Veeam PN allows you to configure two types of VPN connections:
A site-to-site VPN allows you to establish a secure connection between remote networks over a public network. You can implement the site-to-site VPN scenario if you need to join on-premises networks and private cloud networks in Microsoft Azure. For example, if some of your VMs are restored to Microsoft Azure, you can join a Microsoft Azure network to which these VMs are connected with company on-premises networks.
Veeam PN also lets you set up a VPN exclusively for on-premises networks. This scenario lets you extend the company network and make resources in one remote site available to machines and users in another remote site. For example, you can join several company networks into a single private network or allow machines and users from company branch offices to connect to the company datacenter.
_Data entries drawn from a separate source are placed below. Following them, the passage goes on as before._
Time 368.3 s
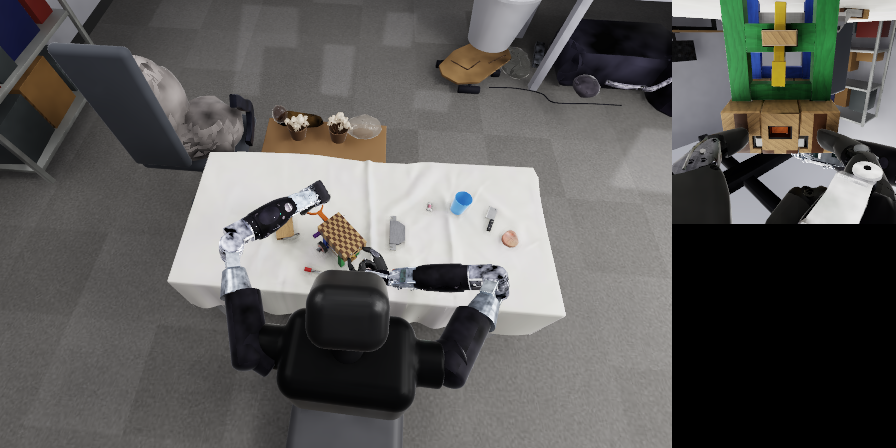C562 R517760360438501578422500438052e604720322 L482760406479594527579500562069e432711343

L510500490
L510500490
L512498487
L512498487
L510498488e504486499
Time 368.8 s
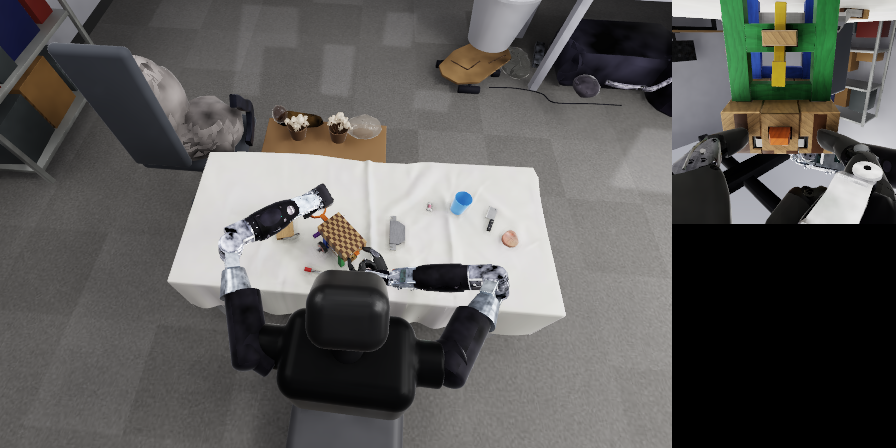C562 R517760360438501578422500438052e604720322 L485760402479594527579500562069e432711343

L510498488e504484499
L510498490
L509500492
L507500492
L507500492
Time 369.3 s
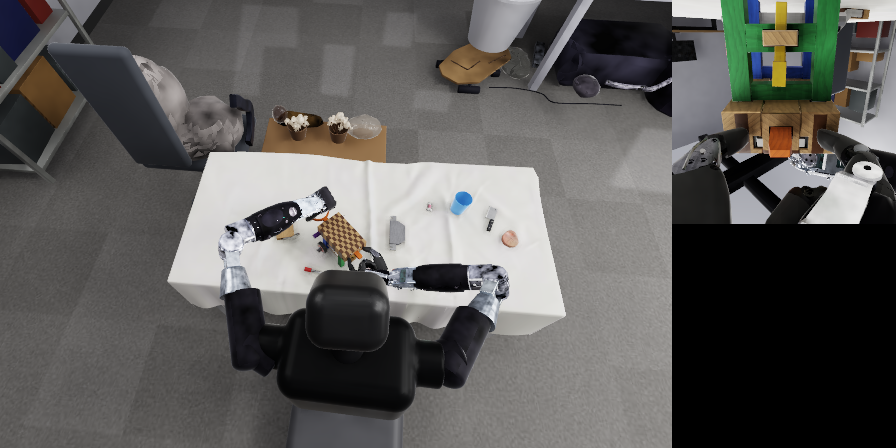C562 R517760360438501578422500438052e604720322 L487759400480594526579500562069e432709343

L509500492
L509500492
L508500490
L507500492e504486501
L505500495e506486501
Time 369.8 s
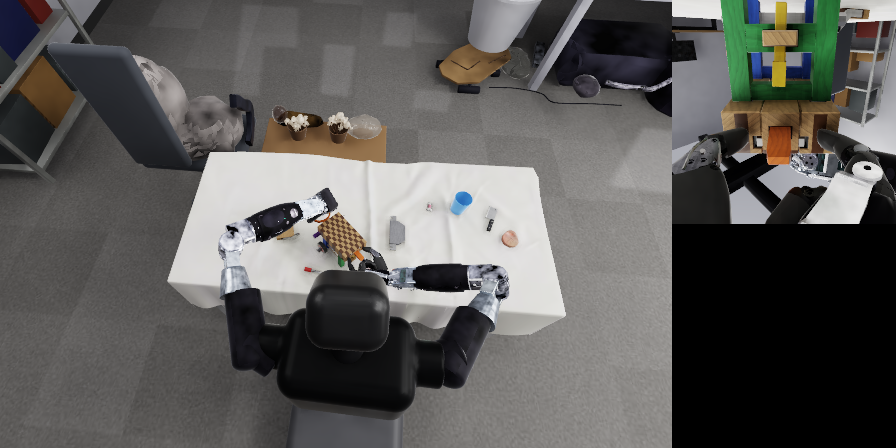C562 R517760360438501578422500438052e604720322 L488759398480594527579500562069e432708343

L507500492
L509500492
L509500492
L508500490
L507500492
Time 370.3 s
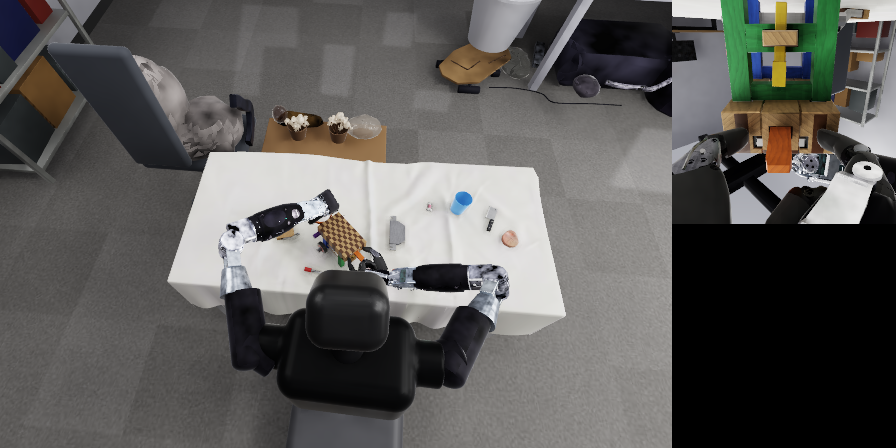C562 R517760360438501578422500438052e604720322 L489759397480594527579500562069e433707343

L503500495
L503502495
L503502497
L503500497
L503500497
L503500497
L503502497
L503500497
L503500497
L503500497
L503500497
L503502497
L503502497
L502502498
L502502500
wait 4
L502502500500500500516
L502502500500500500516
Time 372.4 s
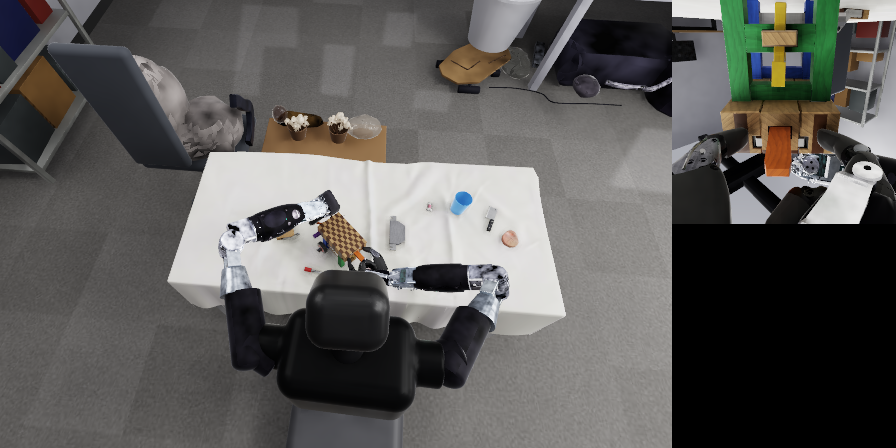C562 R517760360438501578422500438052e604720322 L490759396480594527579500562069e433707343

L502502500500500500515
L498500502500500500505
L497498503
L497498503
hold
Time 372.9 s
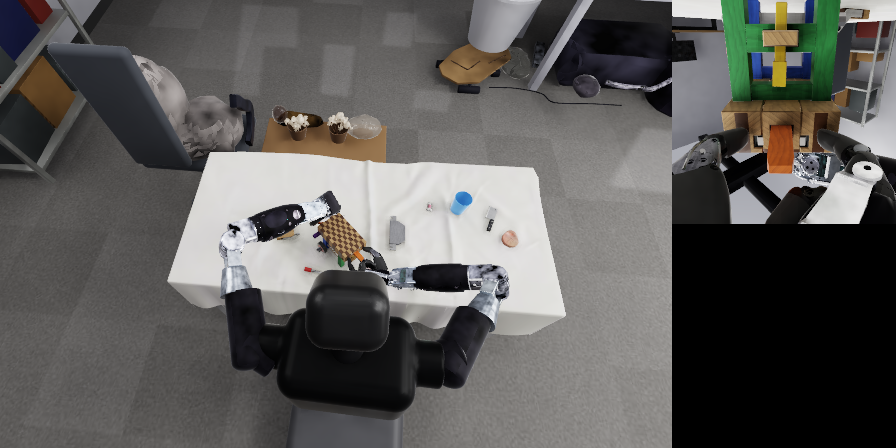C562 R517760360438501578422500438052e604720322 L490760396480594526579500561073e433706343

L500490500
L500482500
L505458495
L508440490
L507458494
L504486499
In the VPN, all traffic between remote networks is routed over a secure communication channel — VPN tunnel. To establish a VPN tunnel, Veeam PN uses its appliances: network hub and site gateways.
The Veeam PN VPN is organized around the network hub. The network hub is the core of the VPN infrastructure. The hub is responsible for all background work: traffic routing, encryption, user management, authentication and so on.
The network hub is accessible from all remote networks added to the VPN. Veeam PN supports two deployment scenarios for the network hub: you can deploy the network hub in Microsoft Azure or in an on-premises network.
The network hub acts as one point of the VPN tunnel. To create the other point of the VPN tunnel, you must deploy a site gateway in a remote network that you plan to add to the VPN. The site gateway is a virtual appliance that establishes a secure connection with the network hub.
In the site-to-site scenario, all traffic in the VPN is handled by the network hub and site gateways. You do not need to additionally configure VPN settings on standalone machines in remote sites.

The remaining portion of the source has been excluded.